Era uma vez um menino. Já tinha seus treze anos. Era noite de Natal, e ele havia passado o dia pensando numa maneira de passar a noite inteira acordado, até que ele, o bom velhinho Noel, chegasse em sua casa. Sua mãe nem acreditou quando ele disse aquilo, afinal, Papai Noel não existe. Mas ele não queria crer naquilo. Ele precisava de uma audiência particular com Papai Noel. Biscoitos, Refrigerante, biscoito e um dvd com os melhores jogos do Flamengo de Zico. Se os jogos não dessem, já estava com o box da 4ª e 5ª temporada de "Os Simpsons". Ele estava obstinado com aquilo.

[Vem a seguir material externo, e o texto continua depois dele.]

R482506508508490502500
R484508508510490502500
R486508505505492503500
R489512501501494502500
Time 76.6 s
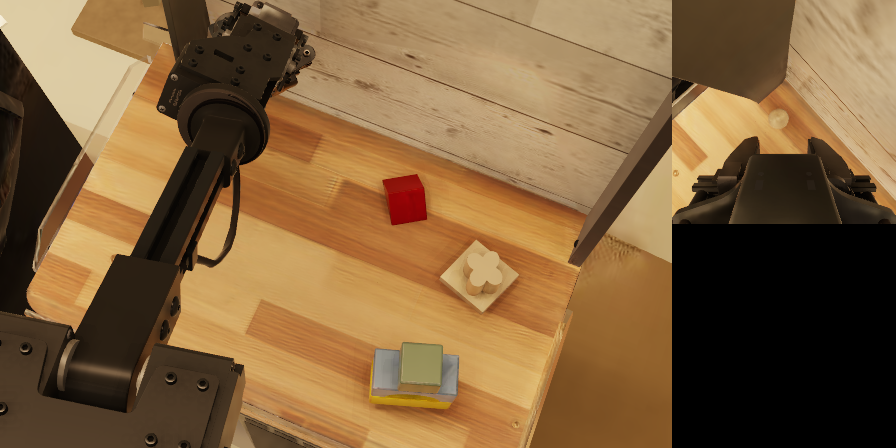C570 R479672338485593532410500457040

Meia-Noite. É servida a ceia. Eles resolveram não viajar naquele ano, e o garoto achou aquilo ótimo. Ia ser naquela noite que ele ia interrogar o Papai Noel. Por que ele distribuia presentes. Por que ele nunca dava o que ele realmente queria. Como um trenó com um velho gordo consegue voar sem motor. Por que panetone: ele odiava panetone. E no final, ia mostrar ao velho o quanto ele havia sido bom menino durante o ano todo, só para ter o prazer de conversar durante a noite com ele.
Seus pais vão dormir. Seu irmão também. Ele fica sozinho, na sala. Resolve ver primeiro Os Simpsons. Vê as duas temporadas completas. Olha para o relógio. São três e meia, e nada. Ele começa a ficar preocupado. Será que aconteceu alguma coisa? Põe o dvd do Flamengo. Acaba dormindo no depoimento de Pelé sobre o Zico.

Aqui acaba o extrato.